P. a. : Les Français adhèrent-ils à cette diversification ?

B. B. : Le sandwich reste le produit leader. L’année 2010 a vu passer la barre des 2 Mds de sandwichs vendus, dont deux tiers de jambon-beurre. Une hausse toutefois limitée de seulement 2,5 %, à comparer à la croissance de 8,9 % en 2009. Explication : le marché du snacking en forte croissance est très attaqué. L’heure est au développement du prêt à réchauffer (box, soupes, plats cuisinés), en complément du prêt à consommer. C’est par exemple le lancement de la pizza en part à réchauffer au micro-ondes de Sodebo (Pizza Giant, NDLR). Et bien entendu, la vague des box. En 2010, près de 18 millions d’unités ont été commercialisées en France.

P. a. : Quels sont les nouveaux concepts de restauration ?

B. B. : De nouveaux concepts apparaissent. Du côté de la grande distribution, si l’on n’a pas capté le consommateur en rayon, on cherche à le faire en fin de caisse, tel « Faim de journée » de Carrefour. Après Dailymonop lancé en 2004 par Monoprix, c’est au tour de Carrefour d’expérimenter un nouveau type de magasin. Le premier Carrefour City Café a ouvert à Bordeaux en décembre dernier. Cette nouvelle déclinaison orientée restauration rapide vise une offre bien-être, pour tous les moments de consommation de la journée. Parmi les innovations marquantes, c’est l’avènement de la mobilité. Par exemple avec des produits bi-température sur triporteur tel le pionnier Eaty.fr à Rennes. L’heure est aussi à la diversification. C’est, par exemple, Fishkiss à Toulouse, avec une offre constituée d’un poisson ultra-frais en papillotte, d’un accompagnement et de sauces au choix. C’est aussi le développement de l’ethnique. Par exemple, les enseignes Cactus ou Chaak s’implantent sur le nouveau créneau du tex-mex. Et la nouveauté, c’est que le consommateur adhère à ces offres alors que jusqu’à présent il était résistant.

P. a. : Quelles sont les grandes tendances à venir ?

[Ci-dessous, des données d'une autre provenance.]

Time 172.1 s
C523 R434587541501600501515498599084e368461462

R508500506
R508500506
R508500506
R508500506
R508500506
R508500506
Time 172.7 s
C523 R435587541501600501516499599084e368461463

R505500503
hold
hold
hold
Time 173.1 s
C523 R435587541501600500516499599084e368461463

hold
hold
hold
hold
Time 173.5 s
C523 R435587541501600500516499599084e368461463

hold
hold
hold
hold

B. B. : J’en vois plusieurs. La première est le « chaud et le froid ». Les spécialistes du chaud proposent désormais du froid telles des salades et des viennoiseries, et l’inverse est vrai. Paul et la Brioche Dorée ont enrichi leur offre avec des plats cuisinés ou des sandwiches chauds. Et McDonald’s a ouvert sur le parvis de La Défense son premier restaurant sans hamburger qui propose exclusivement des salades sur-mesure. Autre tendance, la proximité. On montre de plus en plus le process au consommateur. Et cela le sécurise, car il ne faut pas oublier que nous sortons de grandes crises alimentaires. Le « sur mesure » est aussi une orientation importante. Cela existe déjà sur les salades ou les sandwiches type Subway, mais il reste une palette de possibilités en la matière. La question de la rapidité du process reste centrale. La restauration rapide est devenue trop lente. Le consommateur ne veut pas attendre pour être servi. Il faut donc accélérer le process. Enfin, je pense que le prêt à réchauffer est une opportunité à saisir, surtout pour la restauration du soir à domicile.

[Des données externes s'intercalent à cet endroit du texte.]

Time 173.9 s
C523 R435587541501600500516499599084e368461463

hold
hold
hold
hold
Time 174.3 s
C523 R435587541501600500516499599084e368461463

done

P. a. : Reste la question du prix ?

B. B. : La progression de la grande distribution sur le secteur du snacking s’est appuyée sur une offre d’entrée de gamme. La crise se pérennise d’une certaine façon, car les consommateurs ont pris des habitudes qu’ils ne sont pas prêts de perdre. La dépense moyenne du consommateur français en restauration rapide est de 7,8 €. Je pense toutefois qu’en cassant les codes vers le haut de gamme et la diversification, il y a la place pour une offre située à 9-10 € voire un peu plus, à condition d’apporter de la valeur ajoutée. C’est par exemple la chaîne Pezzo qui propose des pizzas sur la tranche 12-18 €, ou Michel Bras, triple étoilé au Michelin, qui a pris la concession de l’aire d’autoroute du Pont de Millau.